Therefore, every integer greater than 1 is either a prime number or a product of prime numbers (a composite number).

The famous Greek mathematician Euclid proved that there are infinitely many prime numbers.

Michael Rabin and Gary Miller developed an algorithm that determines whether an integer is a prime or a composite number by testing the integer with multiple bases, denoted by \( a \). The algorithm is called the Rabin-Miller primality test.

The Fundamental Theorem of Arithmetic

Every integer greater than 1 can be expressed as a unique product of prime numbers (up to the order of the factors). This fundamental property makes prime numbers the "building blocks" of all natural numbers and is crucial for many cryptographic applications.

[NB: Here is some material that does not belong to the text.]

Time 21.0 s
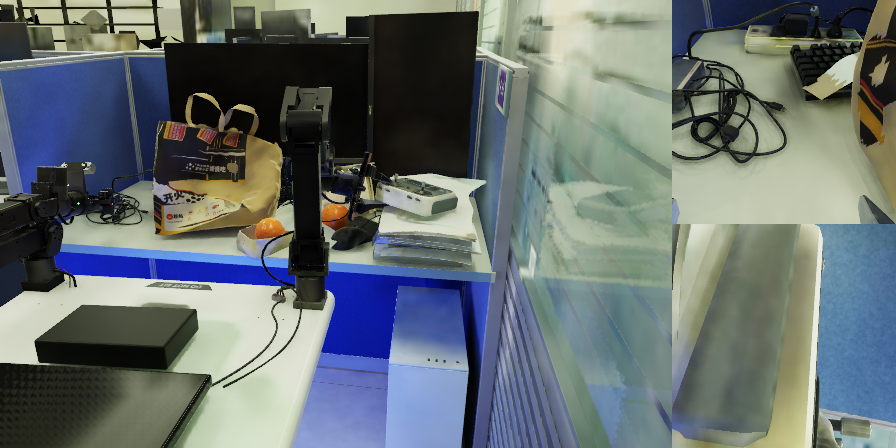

Importance in Cryptography

Prime numbers form the foundation of many cryptographic systems:

  • RSA encryption relies on the difficulty of factoring the product of two very large primes
  • Diffie-Hellman key exchange uses prime numbers to create secure shared secrets
  • Elliptic curve cryptography often works over finite fields of prime order
  • Digital signature algorithms like DSA and ECDSA use primes in their mathematical operations
Primality Testing

Determining whether a number is prime is crucial in cryptography. Several methods exist:

  • Trial division: Dividing by all integers up to the square root (inefficient for large numbers)
  • Fermat primality test: Based on Fermat's Little Theorem, but can be fooled by Carmichael numbers
  • Miller-Rabin test: A probabilistic algorithm that can determine primality with high confidence
  • AKS primality test: The first deterministic polynomial-time algorithm for primality testing

The Miller-Rabin test is particularly useful because it's efficient and can achieve any desired level of certainty by increasing the number of test rounds.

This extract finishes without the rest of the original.